Lärmschutzwände und Lärmschutzwälle werden genutzt, um Lärm, der von einer linienförmigen oder flächigen Schallquelle ausgeht (z. B. Straßen, Schienenwege, Fabrikanlagen) zu dämmen, so dass an einem zu schützenden Immissionsort (z. B. Wohnbebauung, Krankenhäuser) der Lärm so weit abgeschwächt wird, dass die gesetzlichen Grenzwerte eingehalten werden. Diese können durch Maßnahmen des passiven Lärmschutzes (z. B. Schallschutzfenster) ergänzt werden.

Geschichte[Bearbeiten | Quelltext bearbeiten]

Die ersten Lärmschutzwände wurden Mitte des 20. Jahrhunderts in den USA wegen des aufkommenden Kraftverkehrs gebaut. In den späten 1960er Jahren wurde begonnen, akustische Phänomene in Zusammenhang mit Schallschutzwänden mittels mathematischer Methoden zu beschreiben und so deren Effektivität zu ermitteln. Dies ermöglichte die bessere Planung neuer Projekte.

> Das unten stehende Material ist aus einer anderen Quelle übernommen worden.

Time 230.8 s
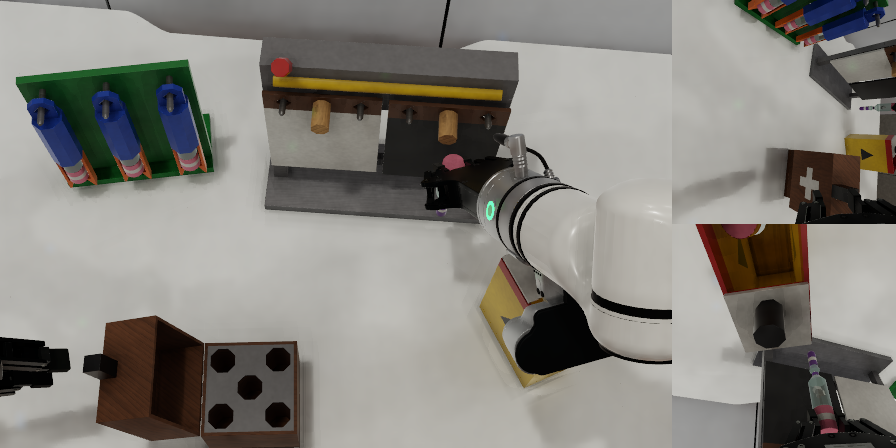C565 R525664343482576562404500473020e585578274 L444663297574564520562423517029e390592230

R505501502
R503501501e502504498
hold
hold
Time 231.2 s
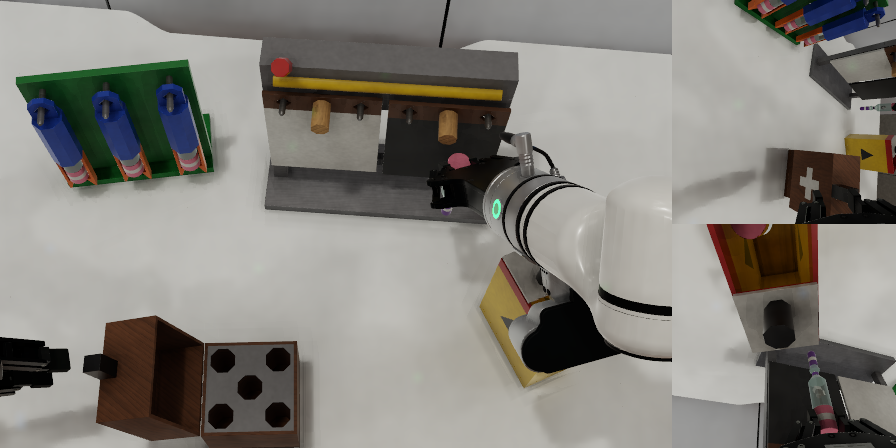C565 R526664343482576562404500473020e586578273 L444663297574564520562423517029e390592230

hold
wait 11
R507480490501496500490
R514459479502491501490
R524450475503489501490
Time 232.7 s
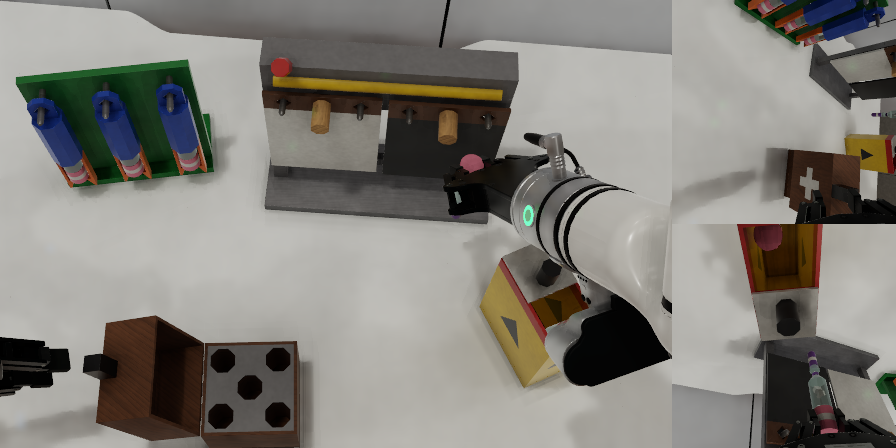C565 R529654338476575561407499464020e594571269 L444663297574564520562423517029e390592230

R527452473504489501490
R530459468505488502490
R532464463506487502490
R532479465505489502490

Der Noise Pollution and Abatement Act von 1972 gilt als ein wichtiger Schritt der USA bei der Bekämpfung von Lärm.

Um die Bevölkerung vor Lärmemissionen zu schützen, sind aufgrund des Bundes-Immissionsschutzgesetzes bei Überschreitung gesetzlicher Richtwerte Lärmschutzmaßnahmen erforderlich, wenn die Schallquelle zu stark ist. Betroffene Anwohner können bei ihrer Gemeinde entsprechende Gutachten oder Geräuschemissionsprognosen einfordern.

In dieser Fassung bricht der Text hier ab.